Not an improvement, sorry.

I think I'll try out NFSv4 one of these days. Maybe it's got inotify support now. I'd really like something NFSish ('take an FS and make it distributed, you don't need a cluster or special fabrics or anything like that') but that is closer to POSIX and also preferably supports inotify so that modern KDE and GNOME versions have a chance of working properly if your home directory is exported over it.

POHMELFS returns

Posted Feb 9, 2012 12:09 UTC (Thu) by epa (subscriber, #39769) [Link] (2 responses)

That was also the flaw with the Andrew File System (AFS) I believe.

POHMELFS returns

Posted Feb 9, 2012 21:18 UTC (Thu) by nix (subscriber, #2304) [Link] (1 responses)

Yeah. AFS made NFS look like the soul of POSIX-compliance: no cross-directory hardlinks, close() with extra magic effects (IIRC), and its own very non-Unixlike permissions system. (Ironically it would look more Unixlike today than when it was originally written, because ACLs are fairly similar to the AFS permission model.)

POHMELFS returns

Posted Feb 10, 2012 4:14 UTC (Fri) by cmccabe (guest, #60281) [Link]

If POSIX compliance was the path to victory, we'd all be using AT&T's RFS now. (I tried to find a link, but apparently RFS doesn't even have a wikipedia entry... sigh.)
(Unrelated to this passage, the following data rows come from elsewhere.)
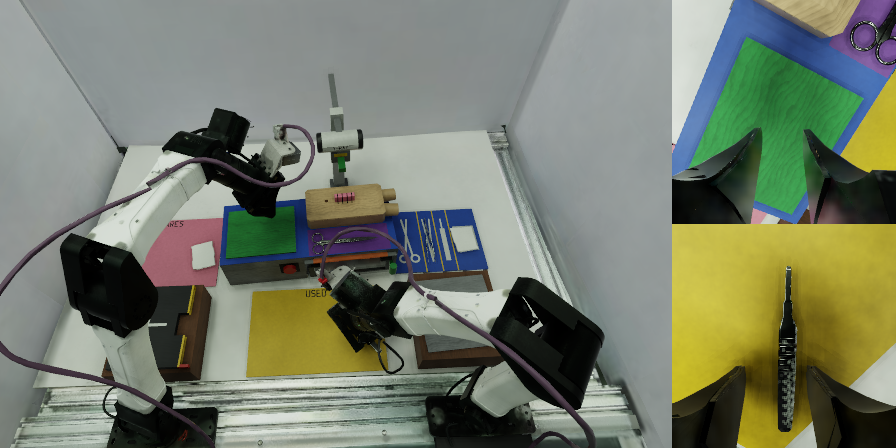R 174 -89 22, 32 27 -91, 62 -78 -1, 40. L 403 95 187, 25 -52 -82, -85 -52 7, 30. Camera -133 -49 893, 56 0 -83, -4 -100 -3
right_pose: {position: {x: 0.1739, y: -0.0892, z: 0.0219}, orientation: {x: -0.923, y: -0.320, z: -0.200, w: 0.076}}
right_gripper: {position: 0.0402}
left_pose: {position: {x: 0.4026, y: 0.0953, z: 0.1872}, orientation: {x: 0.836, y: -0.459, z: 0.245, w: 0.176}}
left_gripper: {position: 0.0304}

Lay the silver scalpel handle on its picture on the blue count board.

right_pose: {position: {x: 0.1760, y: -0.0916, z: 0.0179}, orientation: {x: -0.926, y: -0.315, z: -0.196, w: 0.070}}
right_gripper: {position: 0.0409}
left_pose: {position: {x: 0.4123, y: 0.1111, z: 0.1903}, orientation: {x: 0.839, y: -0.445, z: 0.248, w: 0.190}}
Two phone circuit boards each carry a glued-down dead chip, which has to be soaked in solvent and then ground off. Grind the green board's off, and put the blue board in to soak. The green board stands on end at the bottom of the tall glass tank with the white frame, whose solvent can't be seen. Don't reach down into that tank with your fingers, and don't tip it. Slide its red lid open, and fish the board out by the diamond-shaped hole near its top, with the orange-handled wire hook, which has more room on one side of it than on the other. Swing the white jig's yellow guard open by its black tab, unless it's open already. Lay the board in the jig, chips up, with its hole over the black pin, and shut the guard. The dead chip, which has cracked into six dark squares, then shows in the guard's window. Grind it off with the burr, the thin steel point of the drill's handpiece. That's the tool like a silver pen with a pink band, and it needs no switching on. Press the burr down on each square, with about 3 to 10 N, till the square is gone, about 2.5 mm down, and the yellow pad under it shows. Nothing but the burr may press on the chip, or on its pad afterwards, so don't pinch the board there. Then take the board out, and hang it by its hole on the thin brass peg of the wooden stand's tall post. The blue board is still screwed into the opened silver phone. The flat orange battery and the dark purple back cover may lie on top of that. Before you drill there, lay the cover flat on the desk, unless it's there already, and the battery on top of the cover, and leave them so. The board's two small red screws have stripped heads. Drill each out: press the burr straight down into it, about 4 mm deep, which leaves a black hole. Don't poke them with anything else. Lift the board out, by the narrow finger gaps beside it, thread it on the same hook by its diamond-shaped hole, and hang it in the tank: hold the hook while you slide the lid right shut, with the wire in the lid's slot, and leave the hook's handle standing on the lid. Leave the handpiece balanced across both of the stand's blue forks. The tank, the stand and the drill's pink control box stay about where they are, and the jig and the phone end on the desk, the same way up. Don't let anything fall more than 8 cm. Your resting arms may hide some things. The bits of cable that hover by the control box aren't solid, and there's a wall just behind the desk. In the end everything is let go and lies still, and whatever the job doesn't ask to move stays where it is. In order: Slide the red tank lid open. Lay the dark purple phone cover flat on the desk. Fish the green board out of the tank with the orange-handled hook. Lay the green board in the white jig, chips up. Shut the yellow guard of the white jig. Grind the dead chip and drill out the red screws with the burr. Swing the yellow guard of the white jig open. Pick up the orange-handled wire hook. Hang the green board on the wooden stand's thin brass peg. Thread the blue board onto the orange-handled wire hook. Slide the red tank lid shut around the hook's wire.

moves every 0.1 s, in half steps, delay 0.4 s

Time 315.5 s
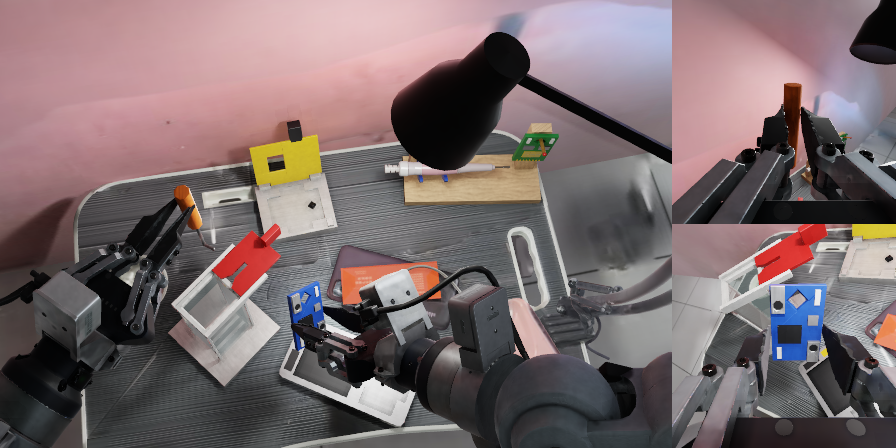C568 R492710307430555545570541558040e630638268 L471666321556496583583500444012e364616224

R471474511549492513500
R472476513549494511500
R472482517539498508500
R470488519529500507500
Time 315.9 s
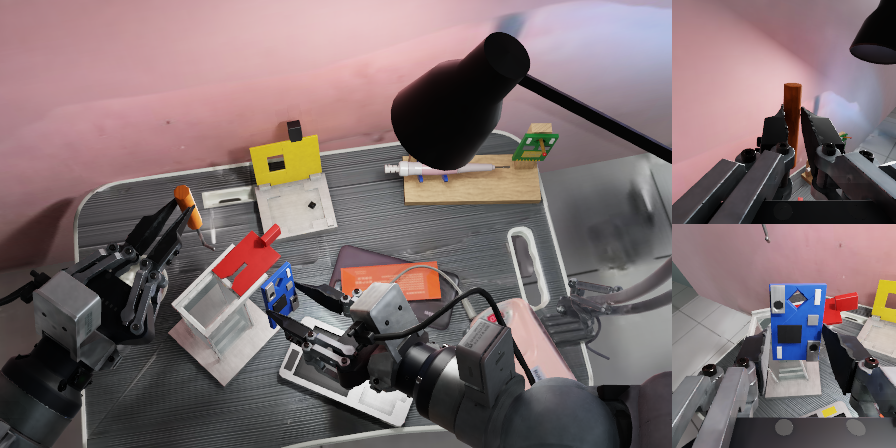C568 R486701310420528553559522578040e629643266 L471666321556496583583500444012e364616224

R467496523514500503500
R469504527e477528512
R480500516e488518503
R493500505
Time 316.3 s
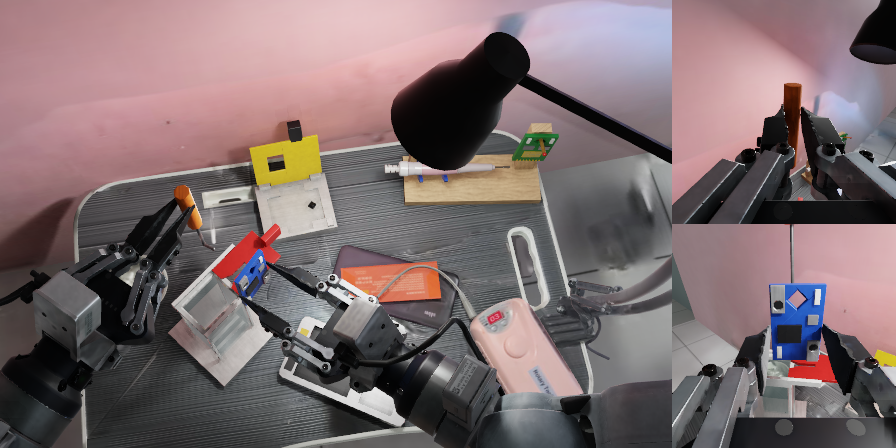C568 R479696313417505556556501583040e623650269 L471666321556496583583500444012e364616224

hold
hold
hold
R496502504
Personally, I think AFS was a great system that should have been more widely adopted. It didn't get open sourced until much later, though, and the usual VHS vs. Betamax thing happened.

POHMELFS returns

Posted Feb 9, 2012 13:24 UTC (Thu) by jackb (guest, #41909) [Link]
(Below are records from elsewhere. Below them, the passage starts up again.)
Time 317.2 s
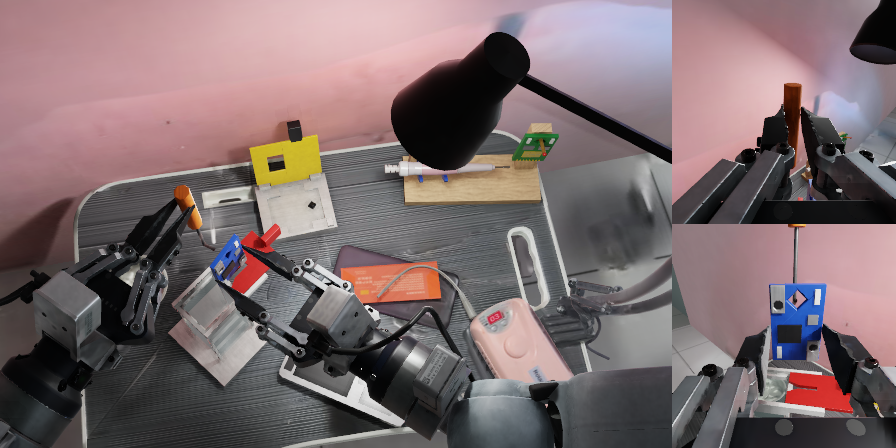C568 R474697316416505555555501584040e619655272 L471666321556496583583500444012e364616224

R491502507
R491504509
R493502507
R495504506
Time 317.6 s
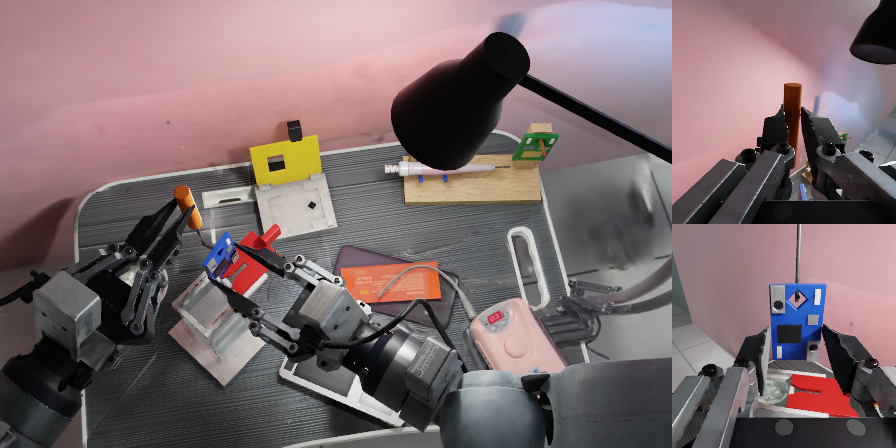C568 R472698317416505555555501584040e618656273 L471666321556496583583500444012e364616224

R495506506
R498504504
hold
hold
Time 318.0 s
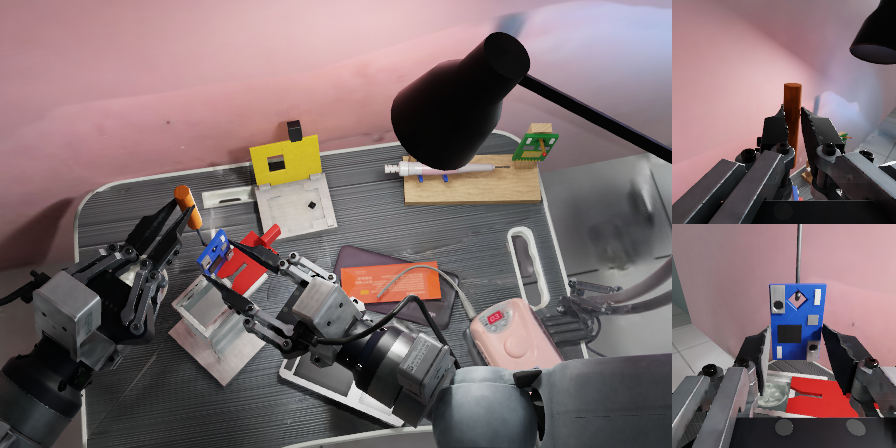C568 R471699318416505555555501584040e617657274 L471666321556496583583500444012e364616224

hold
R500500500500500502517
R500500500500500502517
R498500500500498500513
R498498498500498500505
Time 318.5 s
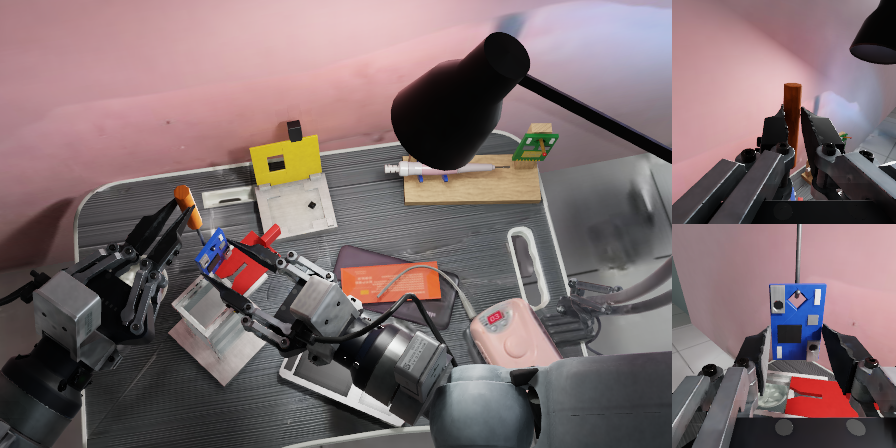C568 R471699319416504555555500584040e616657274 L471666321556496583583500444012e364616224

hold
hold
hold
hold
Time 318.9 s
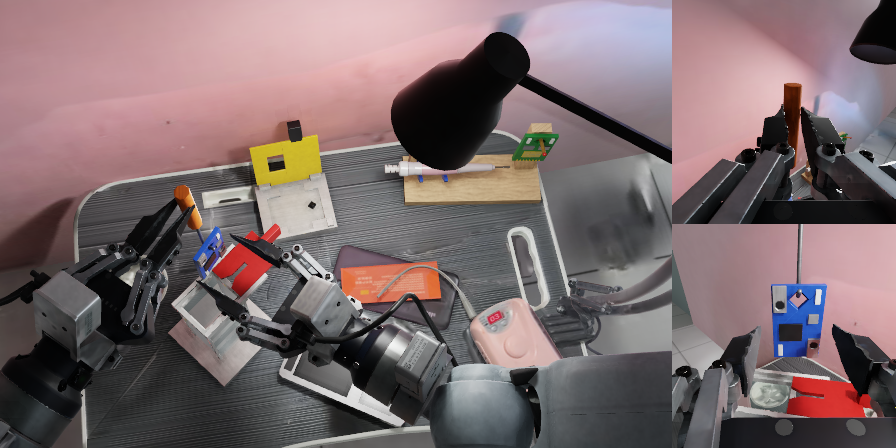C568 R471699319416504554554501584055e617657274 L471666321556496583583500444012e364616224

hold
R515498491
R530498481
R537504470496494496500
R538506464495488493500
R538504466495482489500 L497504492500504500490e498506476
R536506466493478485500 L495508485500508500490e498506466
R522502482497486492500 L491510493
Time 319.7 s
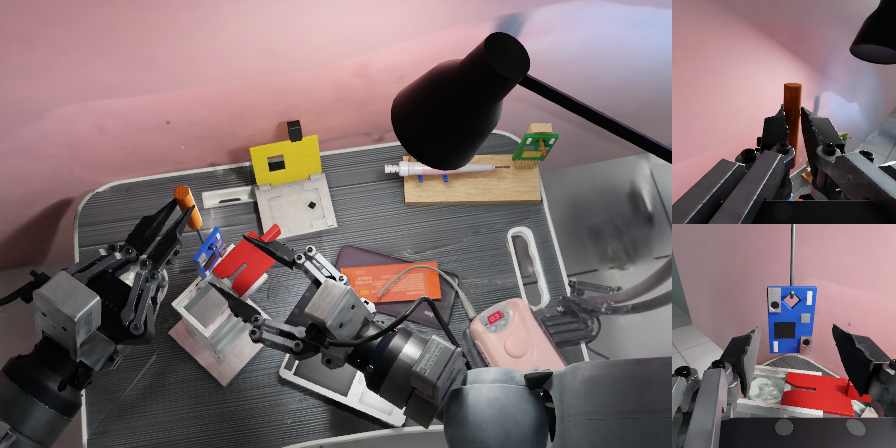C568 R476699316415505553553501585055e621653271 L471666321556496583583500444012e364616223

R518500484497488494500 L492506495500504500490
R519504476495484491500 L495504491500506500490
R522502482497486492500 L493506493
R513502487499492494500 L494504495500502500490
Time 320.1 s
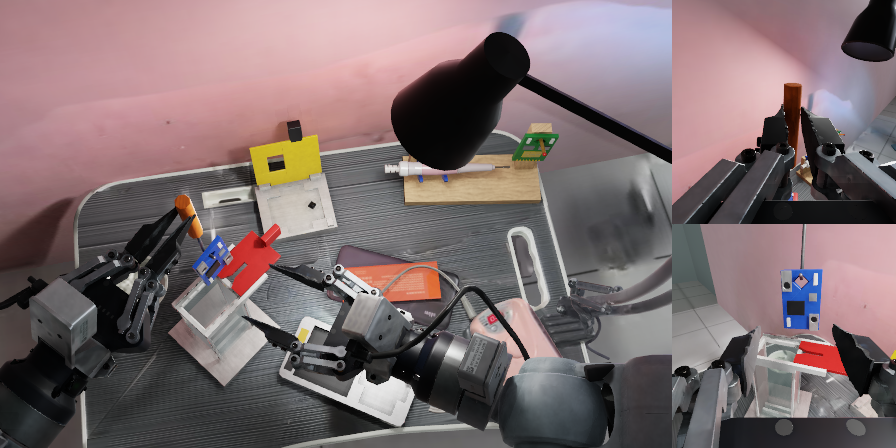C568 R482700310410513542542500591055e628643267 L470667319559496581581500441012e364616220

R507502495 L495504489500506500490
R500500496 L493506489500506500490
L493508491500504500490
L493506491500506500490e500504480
Some people have great experiences with NFSv4. My experience has been that it's easy to encounter obscure bugs.

About a month ago I went through a period in which running emerge on any client on a network in which /home and /usr/portage is hosted on an NFS server would randomly trigger lockd errors on all the other clients, requiring a hard reboot to resolve.

Then after a few weeks the problem went away. I'm not sure which update (kernel, nfs-utils, portage, or some other dependency) resolved the problem. I didn't change any configuration during this time. That basically describes my experience with NFS - it's good when it works but it's also prone to mysterious and inexplicable problems from time to time.

POHMELFS returns

Posted Mar 3, 2012 10:01 UTC (Sat) by TRS-80 (guest, #1804) [Link] (2 responses)

Have you looked at GlusterFS? It stores files on a regular filesystem, and then makes them network accessible, optionally clustering, striping and mirroring them.

POHMELFS returns

Posted Mar 5, 2012 23:46 UTC (Mon) by nix (subscriber, #2304) [Link] (1 responses)

I haven't looked at it, though I've heard of it. I'll give it a look: at first sight it looks really rather nice.

POHMELFS returns

Posted Apr 13, 2012 19:15 UTC (Fri) by nix (subscriber, #2304) [Link]

No good. glusterfs cannot support inotify, because it is based on FUSE, and FUSE doesn't support inotify. Currently, it seems, only in-kernel distributed filesystems can support inotify -- and, as far as I can see, none of them do.

POHMELFS versus Ceph

Posted Feb 9, 2012 12:02 UTC (Thu) by abacus (guest, #49001) [Link] (4 responses)

Anyone who knows how POHMELFS compares to Ceph ?

POHMELFS versus Ceph

Posted Feb 10, 2012 4:58 UTC (Fri) by cmccabe (guest, #60281) [Link] (3 responses)

Ceph has a three tier architecture-- monitors, metadata servers, and object storage daemons.

The object storage layer of Ceph seems vaguely similar to Evgeniy's "elliptics network." However, there are some very important differences.

In Ceph, there is only ever one object storage daemon that has the authority to write to an object. In contrast, the elliptics network is based on the Chord paper from MIT.[1] So potentially there could be multiple writers to a single distributed hash table (DHT) object at once. In his 2010 paper [2], Evigeny describes the DHT model as "write-always-succeed and eventual consistency."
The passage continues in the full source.